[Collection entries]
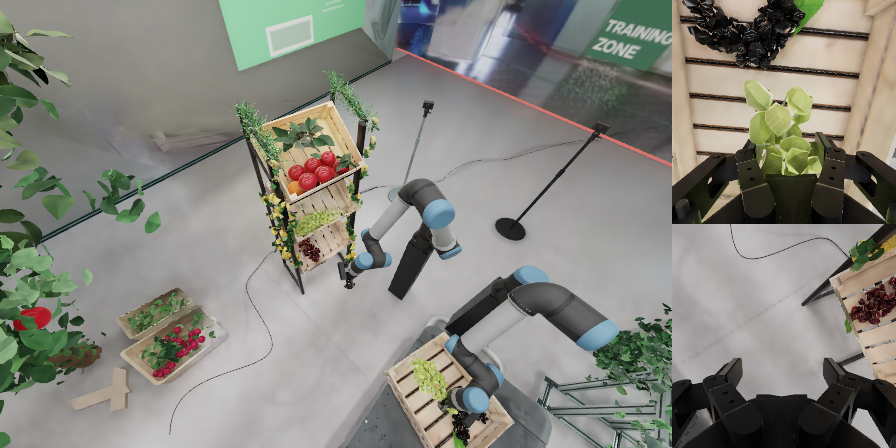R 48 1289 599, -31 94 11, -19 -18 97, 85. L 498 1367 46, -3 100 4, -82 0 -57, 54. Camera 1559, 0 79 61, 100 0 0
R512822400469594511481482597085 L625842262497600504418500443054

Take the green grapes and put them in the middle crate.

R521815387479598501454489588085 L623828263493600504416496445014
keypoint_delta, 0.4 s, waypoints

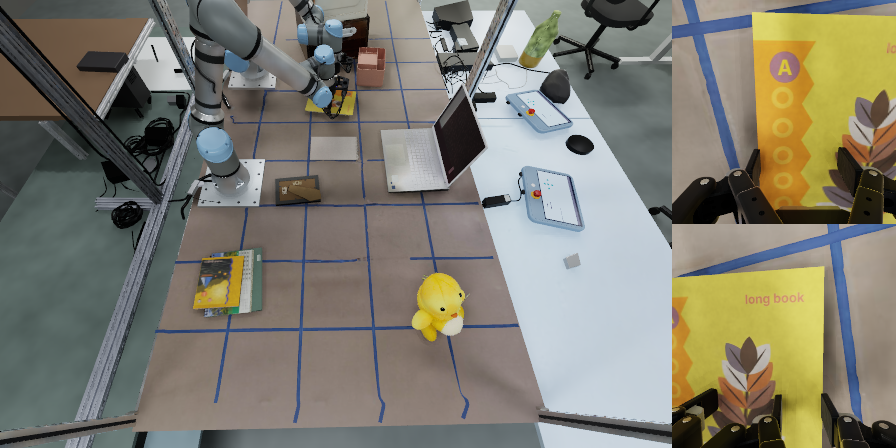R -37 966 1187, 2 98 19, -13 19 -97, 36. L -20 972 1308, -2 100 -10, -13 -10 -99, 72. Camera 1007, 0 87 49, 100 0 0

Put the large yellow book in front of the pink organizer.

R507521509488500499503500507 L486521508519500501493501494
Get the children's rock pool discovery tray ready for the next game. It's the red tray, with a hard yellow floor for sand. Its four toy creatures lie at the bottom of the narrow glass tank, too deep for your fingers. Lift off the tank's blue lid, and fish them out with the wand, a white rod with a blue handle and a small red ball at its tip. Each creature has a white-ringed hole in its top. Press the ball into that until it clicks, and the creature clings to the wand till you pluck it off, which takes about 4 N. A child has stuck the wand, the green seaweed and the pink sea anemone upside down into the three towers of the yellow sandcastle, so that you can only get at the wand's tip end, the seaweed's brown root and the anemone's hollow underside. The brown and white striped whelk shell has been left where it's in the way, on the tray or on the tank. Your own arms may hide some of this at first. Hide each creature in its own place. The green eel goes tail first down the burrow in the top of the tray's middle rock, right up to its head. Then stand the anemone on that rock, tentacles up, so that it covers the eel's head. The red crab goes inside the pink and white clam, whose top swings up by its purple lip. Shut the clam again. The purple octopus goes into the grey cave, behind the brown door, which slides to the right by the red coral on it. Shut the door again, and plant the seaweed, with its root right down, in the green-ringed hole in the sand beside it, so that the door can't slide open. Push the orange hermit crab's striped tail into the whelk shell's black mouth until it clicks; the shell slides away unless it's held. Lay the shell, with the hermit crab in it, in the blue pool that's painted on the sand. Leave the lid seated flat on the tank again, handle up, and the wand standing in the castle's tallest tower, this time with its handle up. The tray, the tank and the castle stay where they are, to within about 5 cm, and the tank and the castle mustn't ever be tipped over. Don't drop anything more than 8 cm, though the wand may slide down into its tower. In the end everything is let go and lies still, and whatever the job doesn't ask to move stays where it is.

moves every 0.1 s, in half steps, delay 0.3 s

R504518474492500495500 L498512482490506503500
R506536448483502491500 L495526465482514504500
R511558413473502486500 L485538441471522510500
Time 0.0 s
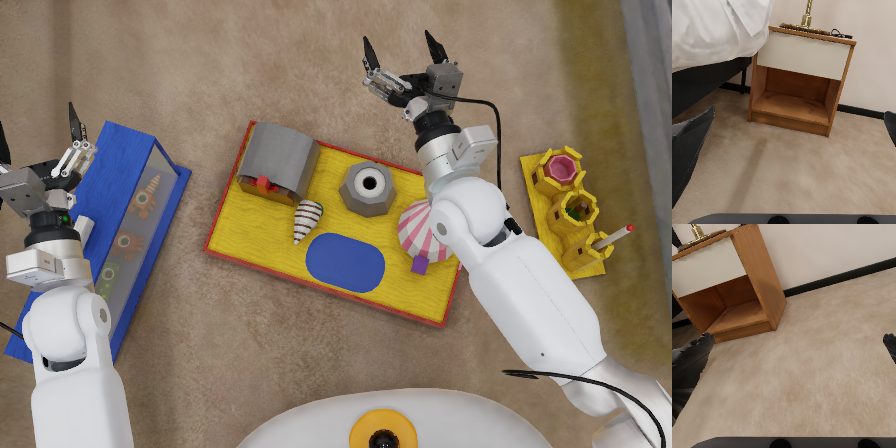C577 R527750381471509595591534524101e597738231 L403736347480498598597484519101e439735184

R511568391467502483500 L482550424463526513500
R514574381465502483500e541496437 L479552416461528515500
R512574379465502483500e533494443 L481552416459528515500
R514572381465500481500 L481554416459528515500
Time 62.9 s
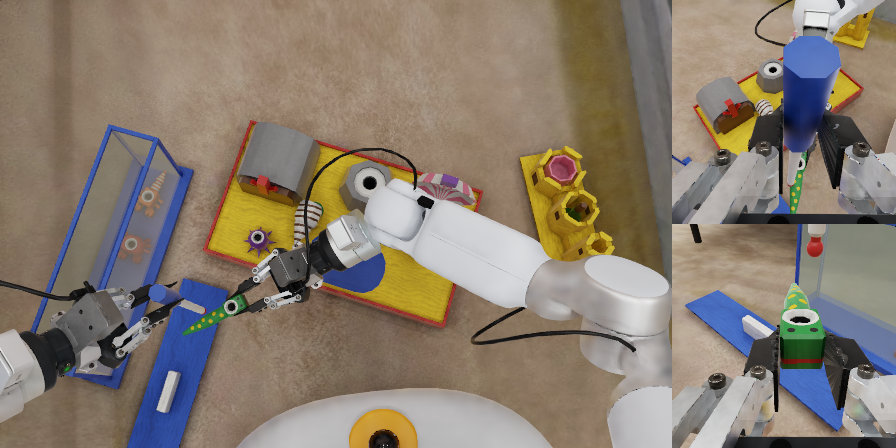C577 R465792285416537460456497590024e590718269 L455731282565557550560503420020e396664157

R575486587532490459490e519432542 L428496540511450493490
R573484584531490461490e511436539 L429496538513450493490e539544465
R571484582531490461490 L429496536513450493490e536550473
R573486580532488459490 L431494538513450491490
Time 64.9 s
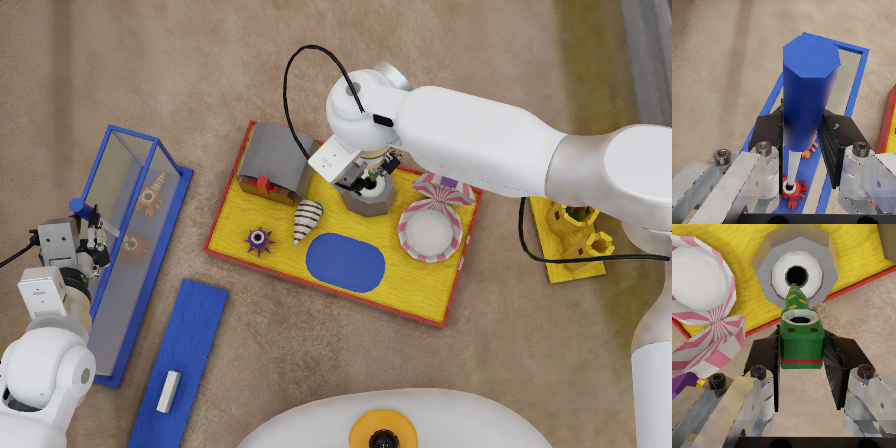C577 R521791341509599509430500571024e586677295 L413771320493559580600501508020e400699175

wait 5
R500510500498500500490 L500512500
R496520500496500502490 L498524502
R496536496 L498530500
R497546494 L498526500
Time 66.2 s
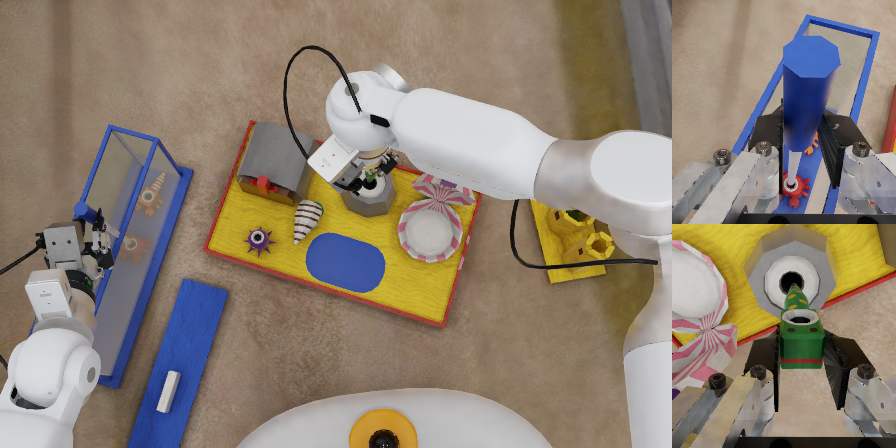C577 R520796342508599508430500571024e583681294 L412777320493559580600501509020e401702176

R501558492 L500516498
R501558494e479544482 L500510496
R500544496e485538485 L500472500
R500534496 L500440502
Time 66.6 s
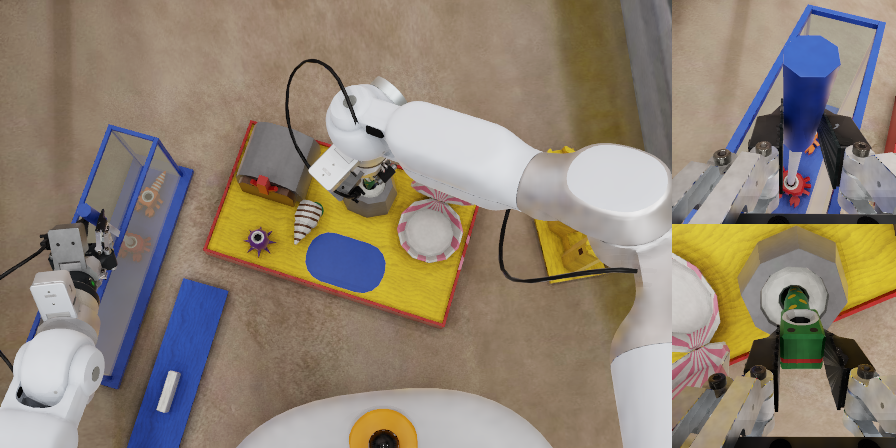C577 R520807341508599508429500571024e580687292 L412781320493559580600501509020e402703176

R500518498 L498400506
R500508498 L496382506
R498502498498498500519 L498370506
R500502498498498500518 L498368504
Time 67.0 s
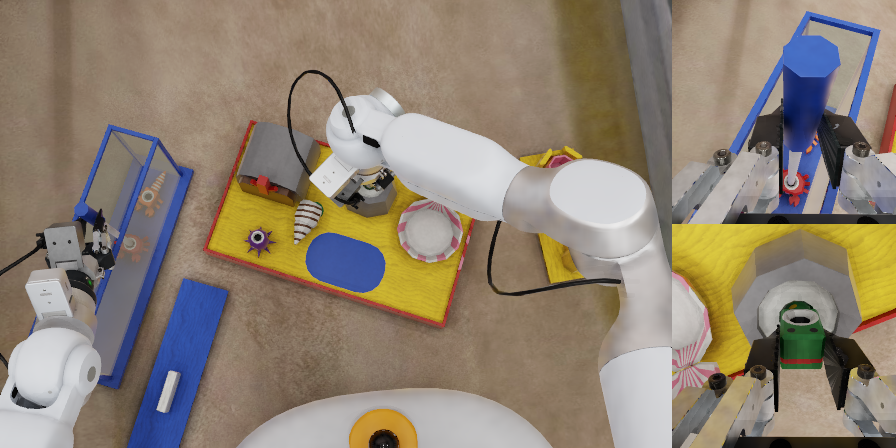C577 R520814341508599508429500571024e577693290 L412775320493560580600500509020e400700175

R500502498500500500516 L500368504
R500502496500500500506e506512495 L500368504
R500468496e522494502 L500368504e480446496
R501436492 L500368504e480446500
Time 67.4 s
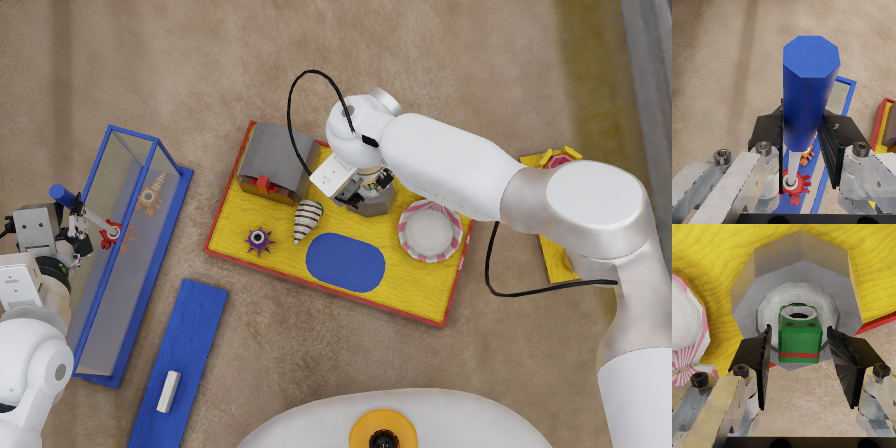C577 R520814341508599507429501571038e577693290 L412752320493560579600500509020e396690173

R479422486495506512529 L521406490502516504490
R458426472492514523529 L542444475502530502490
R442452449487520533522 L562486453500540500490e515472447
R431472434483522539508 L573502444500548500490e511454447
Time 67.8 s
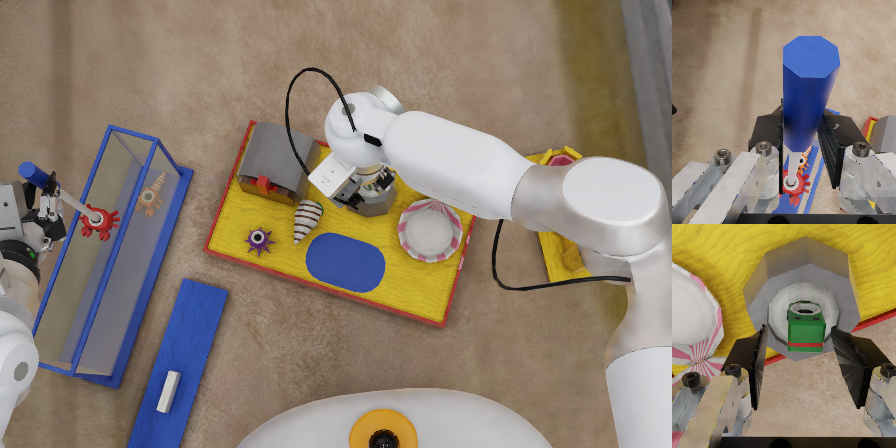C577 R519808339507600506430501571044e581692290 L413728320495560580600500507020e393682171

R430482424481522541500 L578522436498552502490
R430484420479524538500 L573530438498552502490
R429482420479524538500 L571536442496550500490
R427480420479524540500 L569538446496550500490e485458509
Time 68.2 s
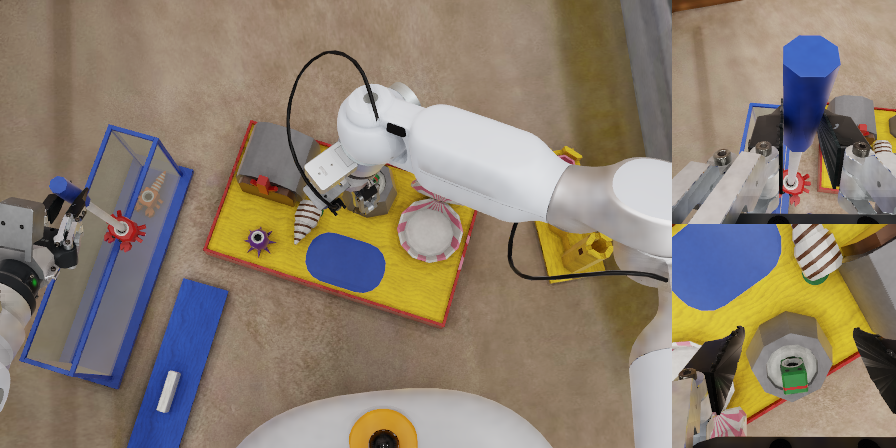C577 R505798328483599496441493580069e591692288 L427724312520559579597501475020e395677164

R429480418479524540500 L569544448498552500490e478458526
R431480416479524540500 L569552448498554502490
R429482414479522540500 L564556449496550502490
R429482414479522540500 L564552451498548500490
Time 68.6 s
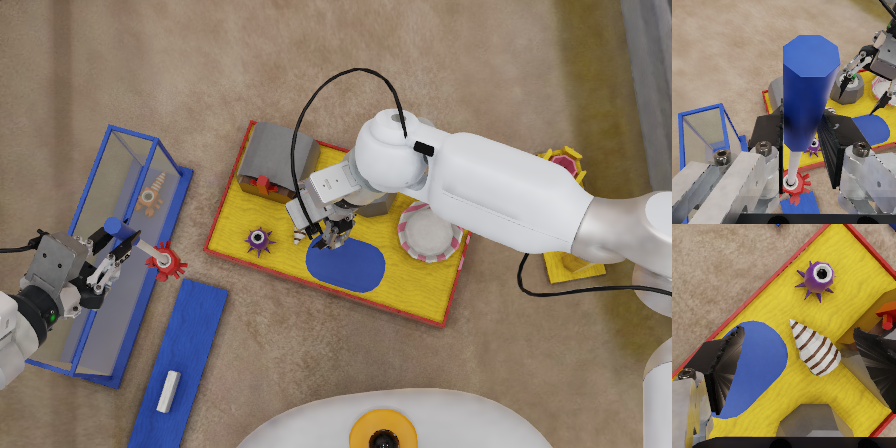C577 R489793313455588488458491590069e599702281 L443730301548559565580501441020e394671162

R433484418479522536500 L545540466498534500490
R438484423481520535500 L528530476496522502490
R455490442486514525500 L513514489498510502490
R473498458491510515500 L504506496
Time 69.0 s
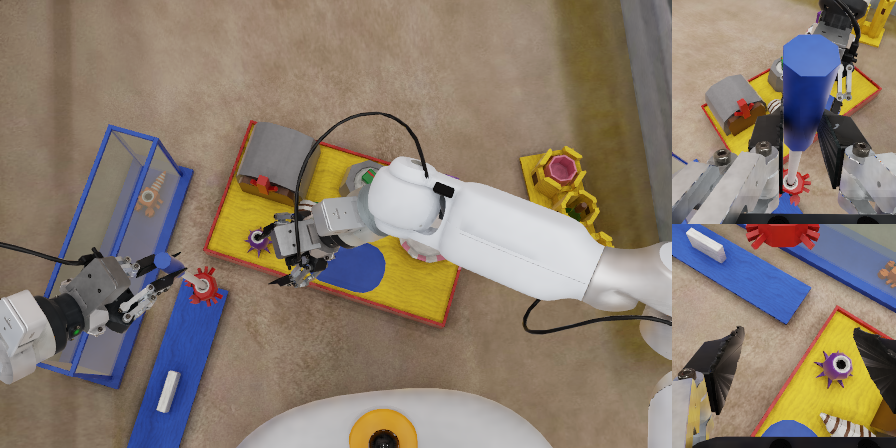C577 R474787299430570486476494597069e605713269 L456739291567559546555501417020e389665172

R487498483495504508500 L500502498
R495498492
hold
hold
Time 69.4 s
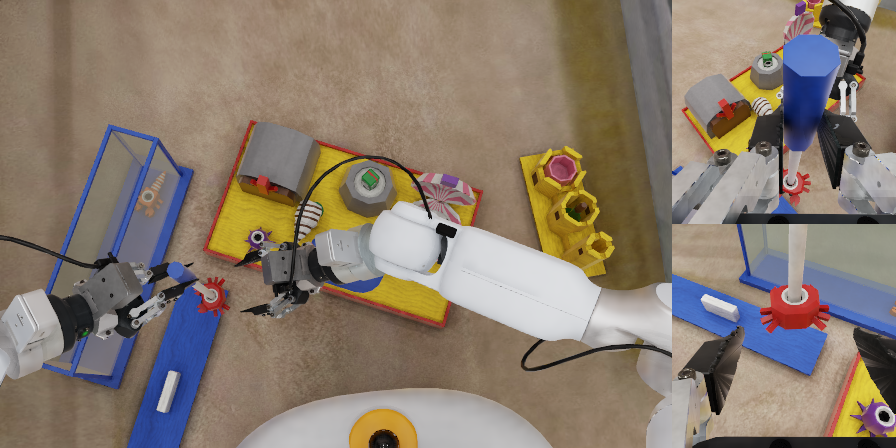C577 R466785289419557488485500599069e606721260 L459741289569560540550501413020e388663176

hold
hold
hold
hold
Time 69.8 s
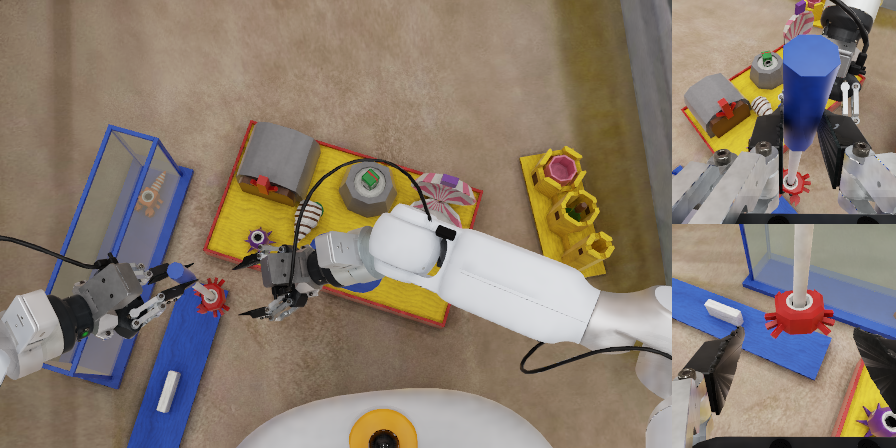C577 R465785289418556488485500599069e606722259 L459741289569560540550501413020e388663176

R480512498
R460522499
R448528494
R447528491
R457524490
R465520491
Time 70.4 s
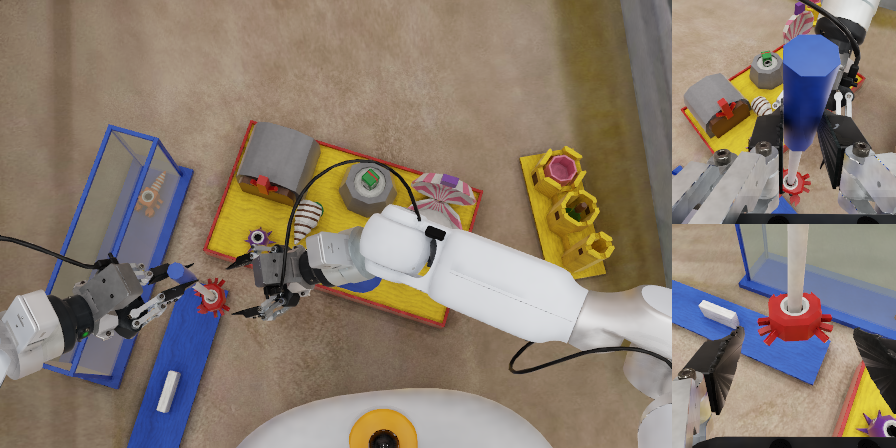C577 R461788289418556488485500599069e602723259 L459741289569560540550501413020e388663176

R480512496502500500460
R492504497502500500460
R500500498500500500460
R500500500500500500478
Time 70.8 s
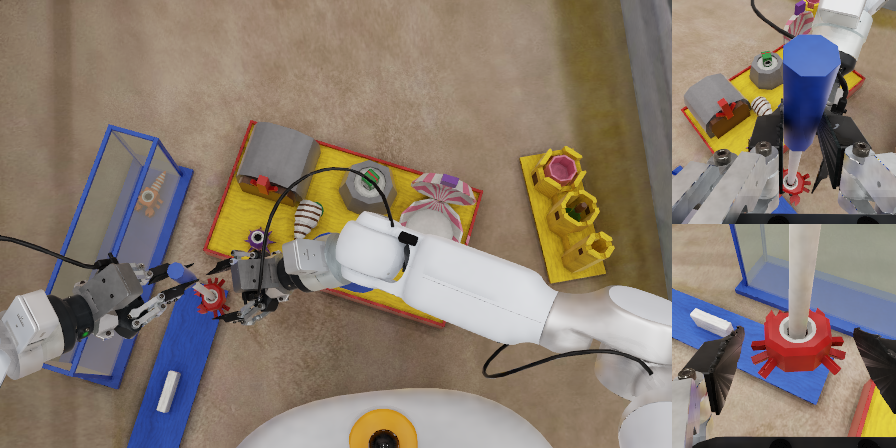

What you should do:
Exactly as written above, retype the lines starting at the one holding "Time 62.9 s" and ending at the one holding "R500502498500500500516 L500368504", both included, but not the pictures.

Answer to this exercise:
Time 62.9 s
C577 R465792285416537460456497590024e590718269 L455731282565557550560503420020e396664157

R575486587532490459490e519432542 L428496540511450493490
R573484584531490461490e511436539 L429496538513450493490e539544465
R571484582531490461490 L429496536513450493490e536550473
R573486580532488459490 L431494538513450491490
Time 64.9 s
C577 R521791341509599509430500571024e586677295 L413771320493559580600501508020e400699175

wait 5
R500510500498500500490 L500512500
R496520500496500502490 L498524502
R496536496 L498530500
R497546494 L498526500
Time 66.2 s
C577 R520796342508599508430500571024e583681294 L412777320493559580600501509020e401702176

R501558492 L500516498
R501558494e479544482 L500510496
R500544496e485538485 L500472500
R500534496 L500440502
Time 66.6 s
C577 R520807341508599508429500571024e580687292 L412781320493559580600501509020e402703176

R500518498 L498400506
R500508498 L496382506
R498502498498498500519 L498370506
R500502498498498500518 L498368504
Time 67.0 s
C577 R520814341508599508429500571024e577693290 L412775320493560580600500509020e400700175

R500502498500500500516 L500368504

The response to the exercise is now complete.